Добавить в цитаты Настройки чтения

Страница 12 из 129

— Эй, чего стоишь как столб? — крикнул Бух, выходя из дальней комнаты. — Раздевайся, вешай одежду вон у двери. Уйдешь теперь не раньше, чем чаю напьемся. Ночевать не предлагаю — места не найдешь…

Жена Буха неторопливо налаживала самовар — эта приземистая с рыжими волосами женщина была знаменита в ауле тем, что никогда не спешила, и хоть тресни земля, и тогда не заторопилась бы, а по-прежнему валко, покачиваясь с боку на бок, словно утка, ходила по дому, неспешно занимаясь своими делами. Так же не спеша, спокойно и без лишних слов она из года в год зачинала, носила и рожала детей, одних мальчиков, растила их и заботливо ухаживала за супругом.

Пока эта достойная женщина готовила чай, Актан с хозяином сыграли несколько партий в шашки. Десять сыновей Буха сгрудились вокруг, внимательно следя за игрой, и хватали из-под рук освободившиеся фигурки. Порою из-за этих шашек завязывалась свирепая драка, кулаки так и мелькали в воздухе, но никто дерущихся не разнимал, а родители словно ничего не замечали.

Со скрипом открылась дверь, и в дом вошла Айгуль. Она сдержанно, словно с незнакомым, поздоровалась с Актаном. Десять сыновей Буха бросились к девушке:

— Тетя Айгуль! Тетя Айгуль!

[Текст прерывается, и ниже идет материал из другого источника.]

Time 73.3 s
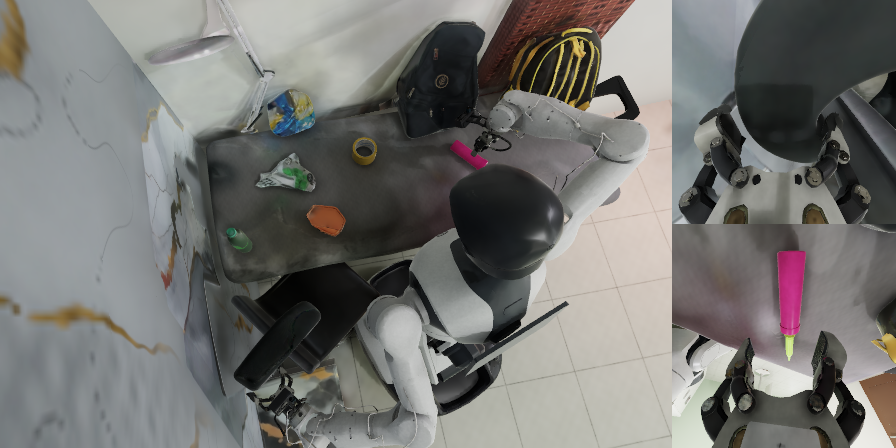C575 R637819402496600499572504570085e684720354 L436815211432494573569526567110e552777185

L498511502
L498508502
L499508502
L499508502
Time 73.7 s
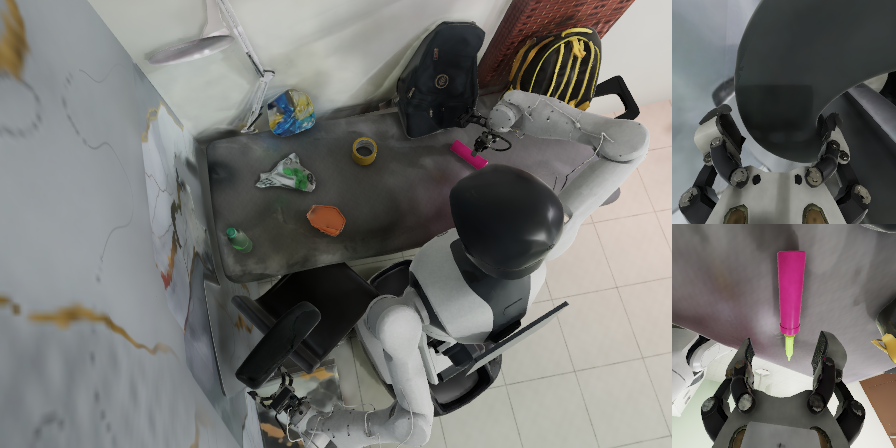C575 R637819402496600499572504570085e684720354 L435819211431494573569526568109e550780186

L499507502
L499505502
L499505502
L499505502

Купила конфет?

Закопошились возле ее сумки, как щенята вокруг миски, и опять замелькали кулаки, раздались шлепки поднялся крик, плач, но, как и прежде, взрослые не делали замечаний детям. Казалось, они росли сами по себе, без родительского надзора, как отделенные ягнята.

Актан оглянулся на девушку — она раздевалась у вешалки, — и словно ощутил он ароматное тепло ее дыхания у себя на лице… Неизведанное это тепло всколыхнуло в его душе волнение беспричинной радости и вызвало призрачный образ неведомого счастья. Человек-Олень замер, ощущая во всем своем огромном теле слабость, невесомость, жар. И, словно понимая состояние жигита, девушка сразу потупилась и прошла в другую комнату, обходя его как можно дальше. Человек-Олень не смел и предполагать, что девушка может испытывать по отношению к нему такое же волнение, как у него…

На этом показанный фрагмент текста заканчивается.